Suddenly it’s there, the Northern Lights. The green star dust, the divine angel light. No church is needed here. You become so solemn. It feels so sacred. We lay on our backs in the snow in oversized overalls and take it in. It feels so close. As if the light is dancing right up above us. Almost so it stroked our cheeks. For a moment we think it’s coming to pick us up.

The word Arctic comes from the ancient Greek Articos, which means the land of the great bear, we heard somewhere. It does not actually come from the polar bear, but from the constellation of Big Bear, which can be seen in the northern sky. When we lie on our backs in the snow in the Northern Hemisphere and look up at the stars, we are so overwhelmed by the fact that we are here, in the middle of the land of the Great Bear, and that we are only small people in our time. Northern lights are so timeless, so magical and so mysterious. This evening its so strong and intense as we have never experienced it before.

What is it about Svalbard and the raw nature that makes us almost obsessed and makes us having to return again and again? A longing. A mood. The light. The cold. The silence. The colors. When we are out in this nature, the wilderness, it is as if our senses come alive again. As if something clicks into place and we become whole individuals again. We use the senses in a completely different way here in the ice. We are present. Keeping up. We are alive.

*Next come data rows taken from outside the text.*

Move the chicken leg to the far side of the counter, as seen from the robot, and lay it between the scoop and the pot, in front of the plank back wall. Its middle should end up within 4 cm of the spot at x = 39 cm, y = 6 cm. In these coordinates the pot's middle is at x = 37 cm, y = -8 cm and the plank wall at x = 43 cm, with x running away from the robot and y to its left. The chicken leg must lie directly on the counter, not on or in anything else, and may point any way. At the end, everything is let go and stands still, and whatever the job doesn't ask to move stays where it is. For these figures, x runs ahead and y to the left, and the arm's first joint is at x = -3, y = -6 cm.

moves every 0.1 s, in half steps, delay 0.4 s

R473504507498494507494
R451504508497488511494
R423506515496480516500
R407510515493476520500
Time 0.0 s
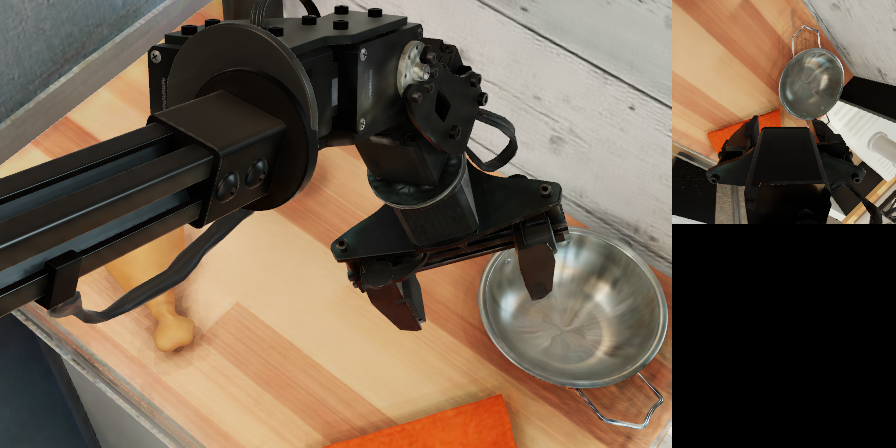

It’s as if we’re wondering if Svalbard looks like a feeling rather than a place. “The land that is not,”painter Kåre Tveter sais about Svalbard. You have to go there to understand what he meant. Because that’s just the way it is.

It’s almost so that we don’t get up the third day. We know the adventure soon is over. In our hearts, the wilderness will live on forever, in gratitude and deep humility.

Thank you, Green Dog Svalbard AS and super guide Marcel for days we will never forget. Thanks, Ida, Ingeborg, Anette and Barbro, for being just the ones to join us on this journey. We couldn’t have wished for better travel companions! Memories of life scratched into the soul.